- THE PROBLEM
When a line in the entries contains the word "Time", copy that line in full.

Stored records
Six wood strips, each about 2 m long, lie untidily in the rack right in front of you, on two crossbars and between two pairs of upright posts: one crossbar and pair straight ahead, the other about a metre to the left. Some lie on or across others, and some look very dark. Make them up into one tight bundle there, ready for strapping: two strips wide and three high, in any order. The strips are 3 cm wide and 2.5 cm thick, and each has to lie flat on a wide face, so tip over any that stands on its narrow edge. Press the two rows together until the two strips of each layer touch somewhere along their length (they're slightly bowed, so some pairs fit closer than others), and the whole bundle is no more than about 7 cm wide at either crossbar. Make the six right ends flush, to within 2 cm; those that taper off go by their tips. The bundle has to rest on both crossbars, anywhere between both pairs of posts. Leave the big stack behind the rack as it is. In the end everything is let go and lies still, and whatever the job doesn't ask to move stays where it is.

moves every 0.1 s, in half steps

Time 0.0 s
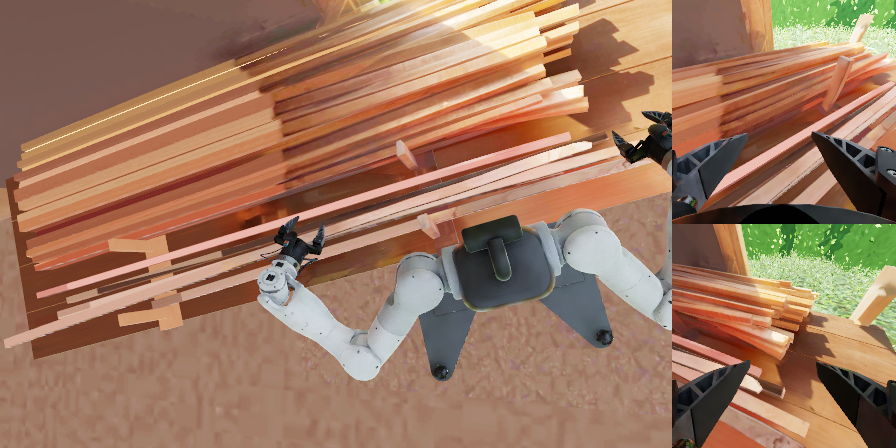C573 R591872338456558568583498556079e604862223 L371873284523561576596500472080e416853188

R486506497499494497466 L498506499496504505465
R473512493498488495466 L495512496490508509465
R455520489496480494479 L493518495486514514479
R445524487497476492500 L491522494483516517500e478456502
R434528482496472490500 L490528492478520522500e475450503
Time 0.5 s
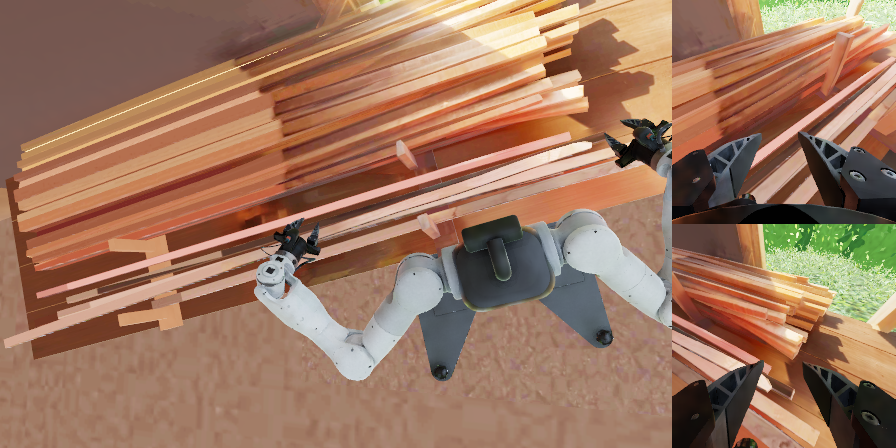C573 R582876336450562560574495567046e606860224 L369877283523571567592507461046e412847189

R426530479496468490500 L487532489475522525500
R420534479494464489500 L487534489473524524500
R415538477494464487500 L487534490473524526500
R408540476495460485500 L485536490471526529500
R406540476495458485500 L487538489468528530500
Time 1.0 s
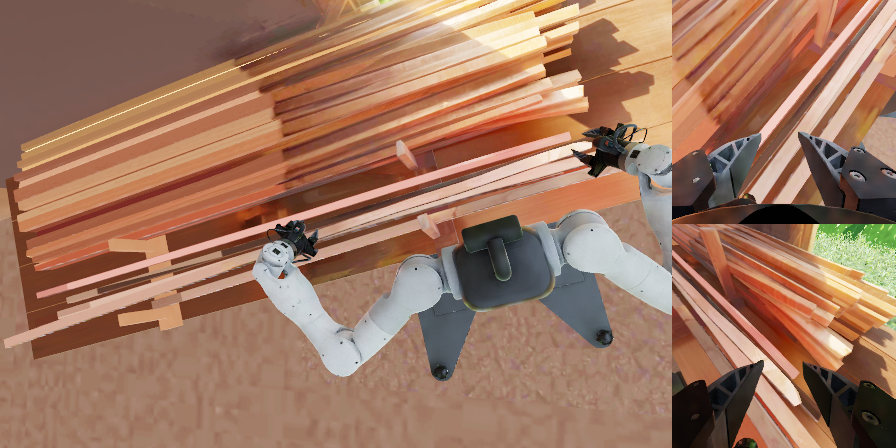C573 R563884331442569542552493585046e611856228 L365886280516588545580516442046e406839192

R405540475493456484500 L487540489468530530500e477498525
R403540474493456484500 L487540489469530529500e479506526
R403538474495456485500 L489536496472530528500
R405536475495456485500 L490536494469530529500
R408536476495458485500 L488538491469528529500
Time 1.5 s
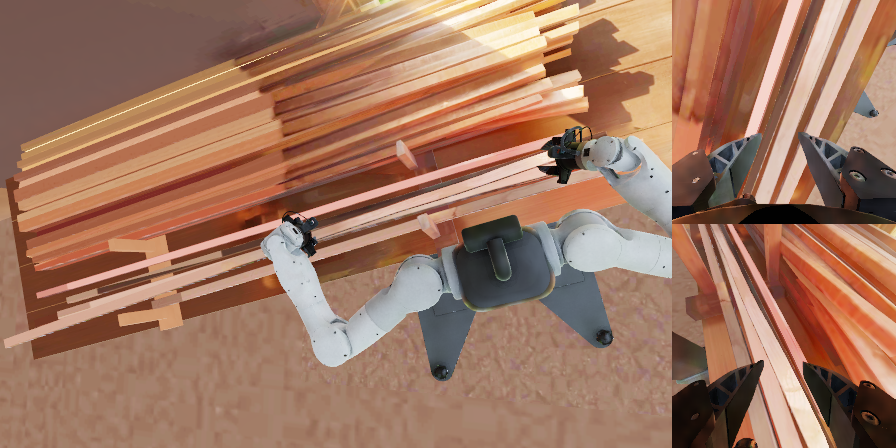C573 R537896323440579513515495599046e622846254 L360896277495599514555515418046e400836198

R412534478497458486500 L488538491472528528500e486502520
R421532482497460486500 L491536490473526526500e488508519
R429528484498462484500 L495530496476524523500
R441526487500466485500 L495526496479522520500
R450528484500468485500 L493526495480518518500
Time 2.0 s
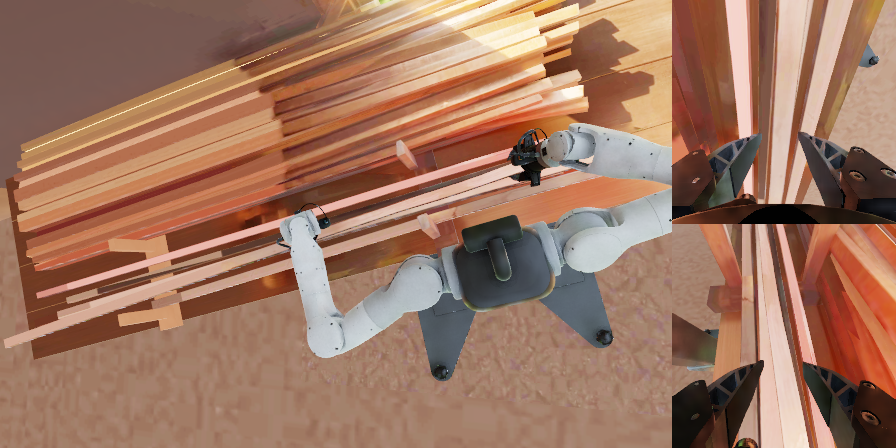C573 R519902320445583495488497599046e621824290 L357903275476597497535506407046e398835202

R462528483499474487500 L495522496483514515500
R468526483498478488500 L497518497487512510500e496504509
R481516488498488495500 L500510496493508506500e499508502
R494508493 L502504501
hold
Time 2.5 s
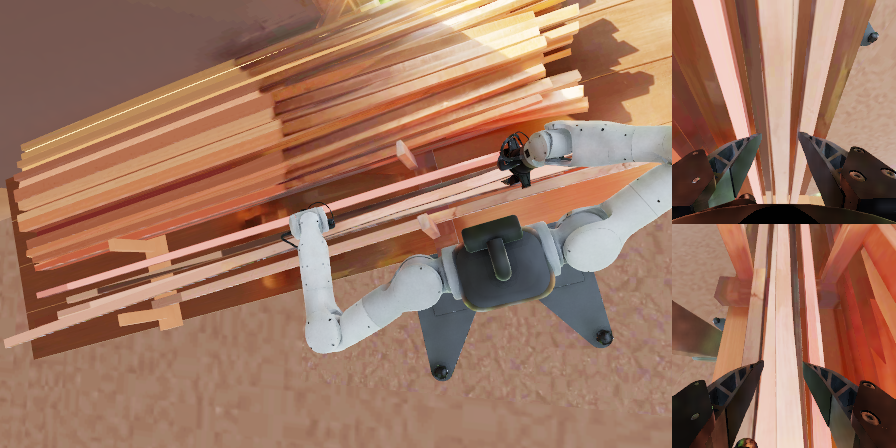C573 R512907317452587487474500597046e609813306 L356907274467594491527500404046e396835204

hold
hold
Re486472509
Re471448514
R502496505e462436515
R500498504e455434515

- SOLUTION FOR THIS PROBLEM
Time 0.0 s
Time 0.5 s
Time 1.0 s
Time 1.5 s
Time 2.0 s
Time 2.5 s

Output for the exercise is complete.